Traditional Texas Chili

Anything, everything and all things chili. Cowboys like chili!

Moderator: TBBQF Deputies

chilehed
Pilgrim
Posts: 8
Joined: Tue Sep 07, 2010 5:19 pm
Contact:

Re: Traditional Texas Chili

Postby chilehed » Wed Sep 08, 2010 4:16 pm

Hmmm... coffee, huh? I never thought of that one...I'll give it a try. Thanks.
User avatar
Sterno
Cowboy
Posts: 435
Joined: Wed Jun 11, 2008 5:22 pm
Location: Finn@Frankfurt, Germany
Contact:

Re: Traditional Texas Chili

Postby Sterno » Wed Sep 08, 2010 7:53 pm

Got one more question for the Chili gurus.

Bowl of Red? Where does this expression come from? Early Chili was not red, it was brown?

Traditional Chili from early 19th century has no tomatoes or paprika powder, so I doubt the Chili from those times was red. The versions I tried are more dark brown, almost mud color.

President Lyndon B. Johnson, biggest Chili lover ever, mentioned he's favorite food is a Bowl of Red. This must have been in... mid 20th century approx? Some references I found lists tomatoes in his favorite chili recipe. So for sure his favorite Chili was red in color.

When were tomatoes introduced to Chili? When did Chili turn from brown to red?

Sterno
chilehed
Pilgrim
Posts: 8
Joined: Tue Sep 07, 2010 5:19 pm
Contact:

Re: Traditional Texas Chili

Postby chilehed » Thu Sep 09, 2010 5:18 pm

Sterno wrote:Got one more question for the Chili gurus.

Bowl of Red? Where does this expression come from? Early Chili was not red, it was brown?

Traditional Chili from early 19th century has no tomatoes or paprika powder, so I doubt the Chili from those times was red. The versions I tried are more dark brown, almost mud color.

President Lyndon B. Johnson, biggest Chili lover ever, mentioned he's favorite food is a Bowl of Red. This must have been in... mid 20th century approx? Some references I found lists tomatoes in his favorite chili recipe. So for sure his favorite Chili was red in color.

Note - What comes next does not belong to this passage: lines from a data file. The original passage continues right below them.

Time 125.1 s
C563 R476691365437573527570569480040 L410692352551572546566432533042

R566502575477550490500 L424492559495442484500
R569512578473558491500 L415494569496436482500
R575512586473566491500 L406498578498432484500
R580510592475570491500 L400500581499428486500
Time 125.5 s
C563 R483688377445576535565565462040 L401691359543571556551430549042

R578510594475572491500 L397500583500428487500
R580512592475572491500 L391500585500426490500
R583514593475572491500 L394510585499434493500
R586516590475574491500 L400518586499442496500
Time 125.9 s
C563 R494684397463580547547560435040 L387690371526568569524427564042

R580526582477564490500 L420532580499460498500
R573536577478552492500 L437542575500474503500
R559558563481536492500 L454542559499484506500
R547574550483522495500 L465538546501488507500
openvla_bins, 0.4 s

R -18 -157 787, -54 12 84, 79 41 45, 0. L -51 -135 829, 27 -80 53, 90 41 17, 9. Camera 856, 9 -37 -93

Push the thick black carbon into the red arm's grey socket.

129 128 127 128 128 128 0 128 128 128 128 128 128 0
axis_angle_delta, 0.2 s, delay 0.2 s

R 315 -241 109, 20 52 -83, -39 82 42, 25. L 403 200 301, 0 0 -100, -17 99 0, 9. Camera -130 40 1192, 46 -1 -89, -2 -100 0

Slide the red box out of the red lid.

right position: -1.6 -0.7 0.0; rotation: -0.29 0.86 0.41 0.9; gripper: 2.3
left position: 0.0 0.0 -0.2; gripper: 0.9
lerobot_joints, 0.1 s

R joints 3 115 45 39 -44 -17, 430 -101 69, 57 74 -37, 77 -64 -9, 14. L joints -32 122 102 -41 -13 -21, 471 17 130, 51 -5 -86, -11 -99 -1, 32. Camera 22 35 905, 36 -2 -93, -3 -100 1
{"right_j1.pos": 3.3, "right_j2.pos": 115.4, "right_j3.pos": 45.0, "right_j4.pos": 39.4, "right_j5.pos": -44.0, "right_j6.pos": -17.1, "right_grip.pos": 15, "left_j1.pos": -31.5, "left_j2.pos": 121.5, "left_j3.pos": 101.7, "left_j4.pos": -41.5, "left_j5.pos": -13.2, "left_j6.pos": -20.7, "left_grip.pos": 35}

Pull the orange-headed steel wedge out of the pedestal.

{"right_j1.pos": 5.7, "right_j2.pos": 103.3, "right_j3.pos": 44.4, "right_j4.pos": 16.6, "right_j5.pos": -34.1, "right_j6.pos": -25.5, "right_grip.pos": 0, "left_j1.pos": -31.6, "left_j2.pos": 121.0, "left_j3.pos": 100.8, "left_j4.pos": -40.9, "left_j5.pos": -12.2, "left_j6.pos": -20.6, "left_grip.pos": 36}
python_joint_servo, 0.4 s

When were tomatoes introduced to Chili? When did Chili turn from brown to red?

Sterno
I'd call it red, maybe mud red but still red. For sure the stains it leaves in my shirts are red... it's from the peppers.

I'm no guru, but I'll hazard a guess; I don't know when they started adding tomatoes, but I'd guess pretty early. I'm sure a range cook would be making what he could with what he had, and adding a can of tomatoes would make sense. To me it starts to change the dish into something other than chili, but that don't mean it can't be tasty.

According to Tolbert, LBJ's favorite was Pedernales River chili and it did have tomatoes in it. If you like I can post the recipe in a separate thread.
User avatar
Sterno
Cowboy
Posts: 435
Joined: Wed Jun 11, 2008 5:22 pm
Location: Finn@Frankfurt, Germany
Contact:

Re: Traditional Texas Chili

Postby Sterno » Fri Sep 10, 2010 9:36 am

chilehed wrote:According to Tolbert, LBJ's favorite was Pedernales River chili and it did have tomatoes in it. If you like I can post the recipe in a separate thread.

Thanks. Well that recipe is freely available on the Internet, like here from LBJ Library and Museum.

Image

I ordered the Tolbert's book anyway, wanna read more about the history.

Cheers,
Sterno
chilehed
Pilgrim
Posts: 8
Joined: Tue Sep 07, 2010 5:19 pm
Contact:

Re: Traditional Texas Chili

Postby chilehed » Fri Sep 10, 2010 4:06 pm

Sterno wrote:...Thanks. Well that recipe is freely available on the Internet, like here from LBJ Library and Museum....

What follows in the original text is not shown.